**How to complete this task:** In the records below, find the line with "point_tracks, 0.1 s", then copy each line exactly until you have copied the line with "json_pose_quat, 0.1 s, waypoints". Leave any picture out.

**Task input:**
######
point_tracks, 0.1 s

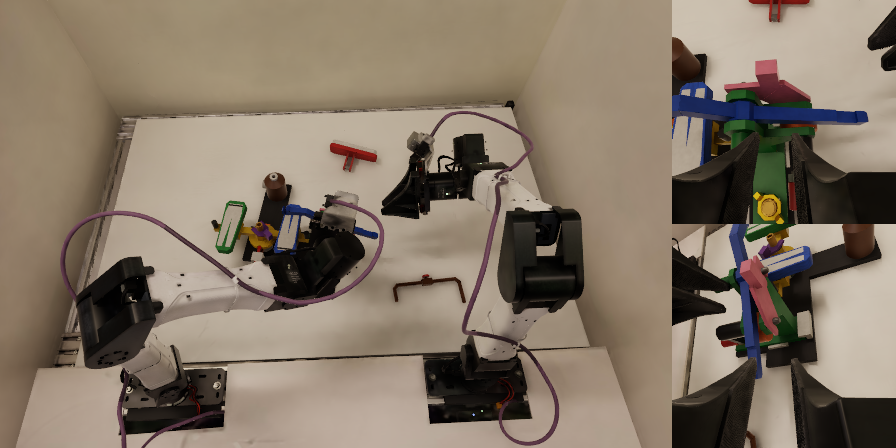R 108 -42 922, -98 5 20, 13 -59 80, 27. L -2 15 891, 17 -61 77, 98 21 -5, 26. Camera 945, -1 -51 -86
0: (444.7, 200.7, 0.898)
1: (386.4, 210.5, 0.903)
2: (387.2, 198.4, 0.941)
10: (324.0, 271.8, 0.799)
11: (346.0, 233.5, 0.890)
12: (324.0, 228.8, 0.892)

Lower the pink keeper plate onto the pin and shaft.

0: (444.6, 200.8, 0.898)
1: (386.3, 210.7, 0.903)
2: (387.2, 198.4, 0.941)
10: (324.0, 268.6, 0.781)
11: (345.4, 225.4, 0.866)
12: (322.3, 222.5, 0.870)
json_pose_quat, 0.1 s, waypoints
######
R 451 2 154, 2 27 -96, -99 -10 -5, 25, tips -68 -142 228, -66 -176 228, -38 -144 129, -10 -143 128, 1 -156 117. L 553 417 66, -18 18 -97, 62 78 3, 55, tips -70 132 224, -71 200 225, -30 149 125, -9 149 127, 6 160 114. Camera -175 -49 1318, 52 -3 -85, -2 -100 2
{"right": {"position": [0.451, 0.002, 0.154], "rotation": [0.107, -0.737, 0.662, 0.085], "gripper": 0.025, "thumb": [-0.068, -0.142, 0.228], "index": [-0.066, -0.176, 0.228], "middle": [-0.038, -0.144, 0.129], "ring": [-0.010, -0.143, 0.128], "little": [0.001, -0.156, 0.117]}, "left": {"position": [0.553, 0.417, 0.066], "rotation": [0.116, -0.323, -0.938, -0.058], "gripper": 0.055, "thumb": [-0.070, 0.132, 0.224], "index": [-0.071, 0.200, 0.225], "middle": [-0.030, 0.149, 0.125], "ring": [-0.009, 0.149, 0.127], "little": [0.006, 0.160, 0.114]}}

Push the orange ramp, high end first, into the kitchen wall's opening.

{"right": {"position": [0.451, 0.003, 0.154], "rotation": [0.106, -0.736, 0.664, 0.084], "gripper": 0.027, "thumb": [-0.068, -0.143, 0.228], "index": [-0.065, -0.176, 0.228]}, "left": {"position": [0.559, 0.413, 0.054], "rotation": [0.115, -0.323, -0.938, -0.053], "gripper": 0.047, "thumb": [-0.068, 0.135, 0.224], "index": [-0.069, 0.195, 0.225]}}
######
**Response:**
point_tracks, 0.1 s

R 108 -42 922, -98 5 20, 13 -59 80, 27. L -2 15 891, 17 -61 77, 98 21 -5, 26. Camera 945, -1 -51 -86
0: (444.7, 200.7, 0.898)
1: (386.4, 210.5, 0.903)
2: (387.2, 198.4, 0.941)
10: (324.0, 271.8, 0.799)
11: (346.0, 233.5, 0.890)
12: (324.0, 228.8, 0.892)

Lower the pink keeper plate onto the pin and shaft.

0: (444.6, 200.8, 0.898)
1: (386.3, 210.7, 0.903)
2: (387.2, 198.4, 0.941)
10: (324.0, 268.6, 0.781)
11: (345.4, 225.4, 0.866)
12: (322.3, 222.5, 0.870)
json_pose_quat, 0.1 s, waypoints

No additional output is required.